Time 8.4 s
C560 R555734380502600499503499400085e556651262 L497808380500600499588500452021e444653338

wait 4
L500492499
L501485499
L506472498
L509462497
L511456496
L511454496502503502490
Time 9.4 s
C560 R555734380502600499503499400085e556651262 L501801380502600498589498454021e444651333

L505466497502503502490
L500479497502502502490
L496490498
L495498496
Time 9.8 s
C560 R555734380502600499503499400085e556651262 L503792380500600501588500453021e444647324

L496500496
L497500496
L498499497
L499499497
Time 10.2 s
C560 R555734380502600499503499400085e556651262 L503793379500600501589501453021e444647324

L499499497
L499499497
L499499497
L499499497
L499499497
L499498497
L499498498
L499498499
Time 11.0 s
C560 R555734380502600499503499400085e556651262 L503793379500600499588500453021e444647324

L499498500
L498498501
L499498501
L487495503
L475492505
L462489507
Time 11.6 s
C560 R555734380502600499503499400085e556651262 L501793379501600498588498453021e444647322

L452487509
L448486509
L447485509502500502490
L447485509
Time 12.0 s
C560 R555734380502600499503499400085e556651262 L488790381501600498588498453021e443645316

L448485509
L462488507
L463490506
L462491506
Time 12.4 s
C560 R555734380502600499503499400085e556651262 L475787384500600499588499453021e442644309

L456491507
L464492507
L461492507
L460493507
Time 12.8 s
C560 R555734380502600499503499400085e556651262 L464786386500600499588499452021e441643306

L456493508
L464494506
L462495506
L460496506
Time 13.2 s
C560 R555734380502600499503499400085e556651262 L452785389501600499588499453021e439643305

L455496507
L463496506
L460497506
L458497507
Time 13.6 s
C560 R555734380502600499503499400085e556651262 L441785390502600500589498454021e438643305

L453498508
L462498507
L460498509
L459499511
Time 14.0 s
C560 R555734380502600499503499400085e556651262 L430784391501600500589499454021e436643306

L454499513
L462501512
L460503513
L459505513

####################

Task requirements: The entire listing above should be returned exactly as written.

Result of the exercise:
Time 8.4 s
C560 R555734380502600499503499400085e556651262 L497808380500600499588500452021e444653338

wait 4
L500492499
L501485499
L506472498
L509462497
L511456496
L511454496502503502490
Time 9.4 s
C560 R555734380502600499503499400085e556651262 L501801380502600498589498454021e444651333

L505466497502503502490
L500479497502502502490
L496490498
L495498496
Time 9.8 s
C560 R555734380502600499503499400085e556651262 L503792380500600501588500453021e444647324

L496500496
L497500496
L498499497
L499499497
Time 10.2 s
C560 R555734380502600499503499400085e556651262 L503793379500600501589501453021e444647324

L499499497
L499499497
L499499497
L499499497
L499499497
L499498497
L499498498
L499498499
Time 11.0 s
C560 R555734380502600499503499400085e556651262 L503793379500600499588500453021e444647324

L499498500
L498498501
L499498501
L487495503
L475492505
L462489507
Time 11.6 s
C560 R555734380502600499503499400085e556651262 L501793379501600498588498453021e444647322

L452487509
L448486509
L447485509502500502490
L447485509
Time 12.0 s
C560 R555734380502600499503499400085e556651262 L488790381501600498588498453021e443645316

L448485509
L462488507
L463490506
L462491506
Time 12.4 s
C560 R555734380502600499503499400085e556651262 L475787384500600499588499453021e442644309

L456491507
L464492507
L461492507
L460493507
Time 12.8 s
C560 R555734380502600499503499400085e556651262 L464786386500600499588499452021e441643306

L456493508
L464494506
L462495506
L460496506
Time 13.2 s
C560 R555734380502600499503499400085e556651262 L452785389501600499588499453021e439643305

L455496507
L463496506
L460497506
L458497507
Time 13.6 s
C560 R555734380502600499503499400085e556651262 L441785390502600500589498454021e438643305

L453498508
L462498507
L460498509
L459499511
Time 14.0 s
C560 R555734380502600499503499400085e556651262 L430784391501600500589499454021e436643306

L454499513
L462501512
L460503513
L459505513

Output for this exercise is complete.